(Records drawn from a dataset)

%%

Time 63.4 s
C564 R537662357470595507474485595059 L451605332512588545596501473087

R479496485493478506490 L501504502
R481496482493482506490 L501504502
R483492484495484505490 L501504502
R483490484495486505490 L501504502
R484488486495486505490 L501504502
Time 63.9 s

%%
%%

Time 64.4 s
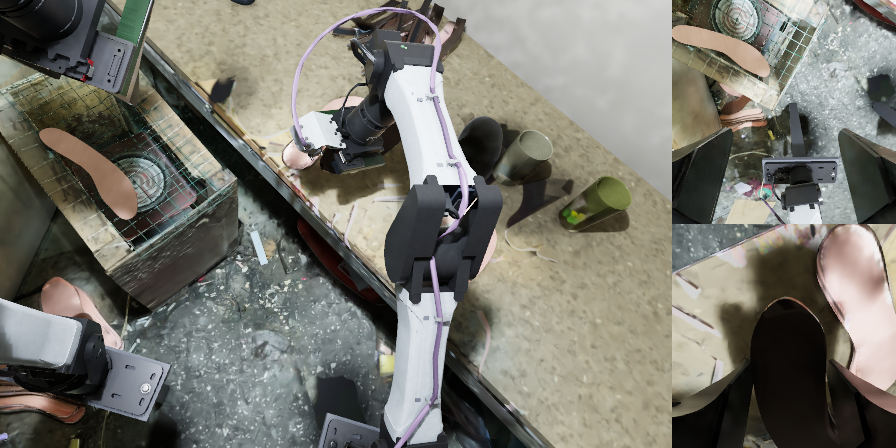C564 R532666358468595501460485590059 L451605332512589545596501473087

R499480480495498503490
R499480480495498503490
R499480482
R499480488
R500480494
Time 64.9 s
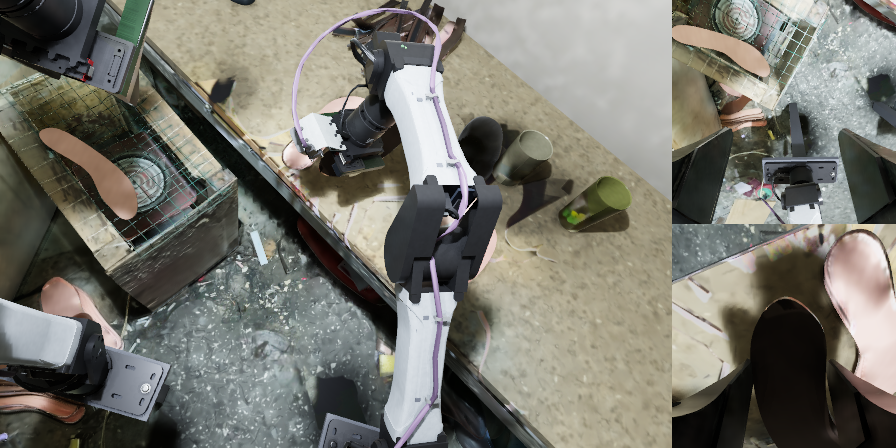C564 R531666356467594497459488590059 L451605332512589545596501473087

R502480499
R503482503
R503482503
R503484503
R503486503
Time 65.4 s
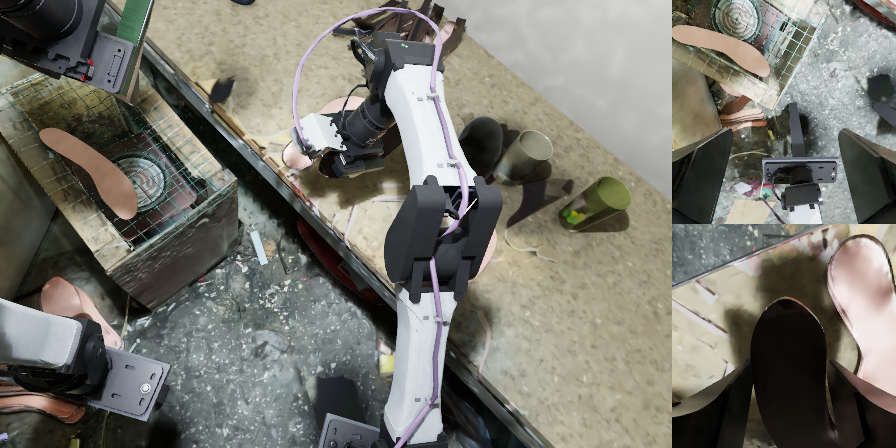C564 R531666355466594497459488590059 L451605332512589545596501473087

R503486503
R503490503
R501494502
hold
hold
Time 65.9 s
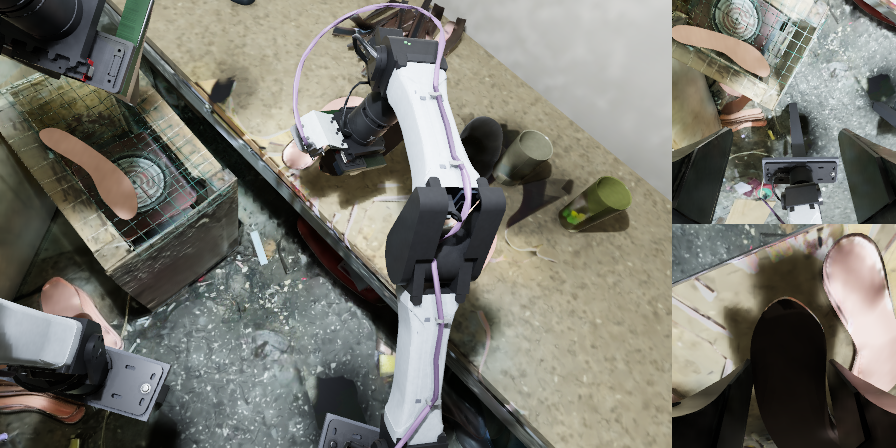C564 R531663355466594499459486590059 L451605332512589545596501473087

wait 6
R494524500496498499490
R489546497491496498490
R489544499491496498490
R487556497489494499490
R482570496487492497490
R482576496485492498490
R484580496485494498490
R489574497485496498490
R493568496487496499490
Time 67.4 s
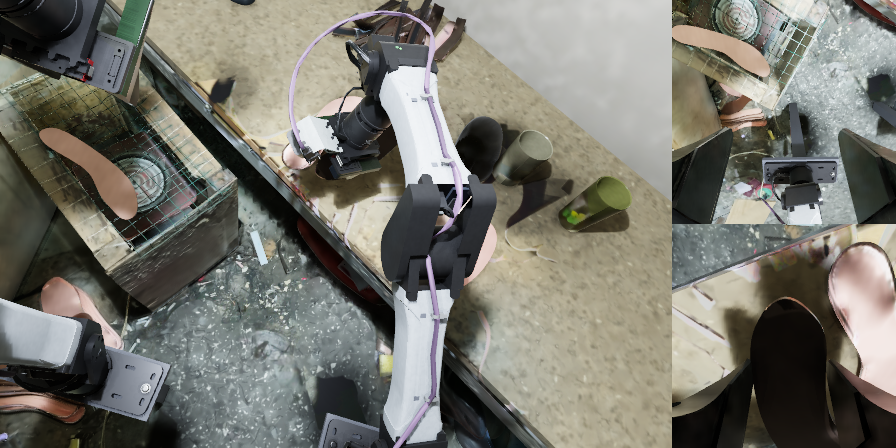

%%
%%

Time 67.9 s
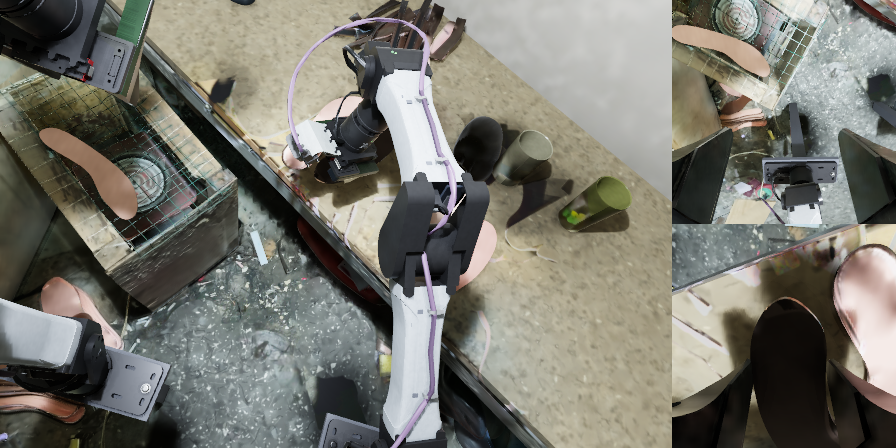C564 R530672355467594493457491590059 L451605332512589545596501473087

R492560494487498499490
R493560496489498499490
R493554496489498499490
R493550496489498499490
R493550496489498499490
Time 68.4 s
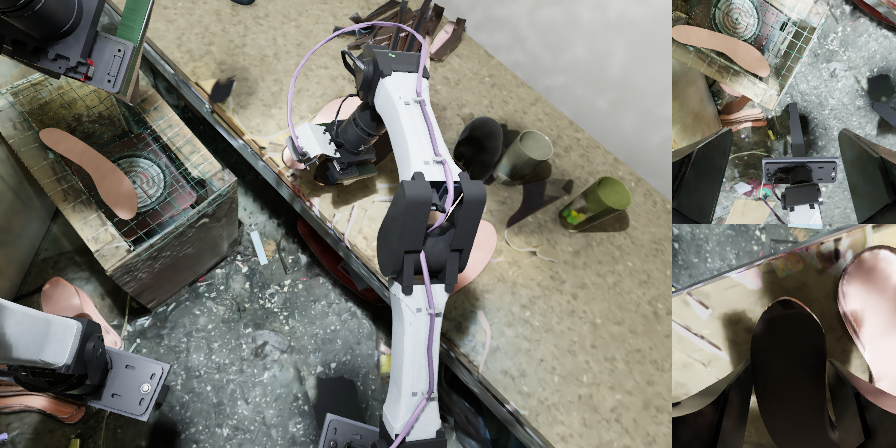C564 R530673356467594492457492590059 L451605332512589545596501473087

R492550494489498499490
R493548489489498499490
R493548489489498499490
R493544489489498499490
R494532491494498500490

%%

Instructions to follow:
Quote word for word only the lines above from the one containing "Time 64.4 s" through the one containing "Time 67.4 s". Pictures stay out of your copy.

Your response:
Time 64.4 s
C564 R532666358468595501460485590059 L451605332512589545596501473087

R499480480495498503490
R499480480495498503490
R499480482
R499480488
R500480494
Time 64.9 s
C564 R531666356467594497459488590059 L451605332512589545596501473087

R502480499
R503482503
R503482503
R503484503
R503486503
Time 65.4 s
C564 R531666355466594497459488590059 L451605332512589545596501473087

R503486503
R503490503
R501494502
hold
hold
Time 65.9 s
C564 R531663355466594499459486590059 L451605332512589545596501473087

wait 6
R494524500496498499490
R489546497491496498490
R489544499491496498490
R487556497489494499490
R482570496487492497490
R482576496485492498490
R484580496485494498490
R489574497485496498490
R493568496487496499490
Time 67.4 s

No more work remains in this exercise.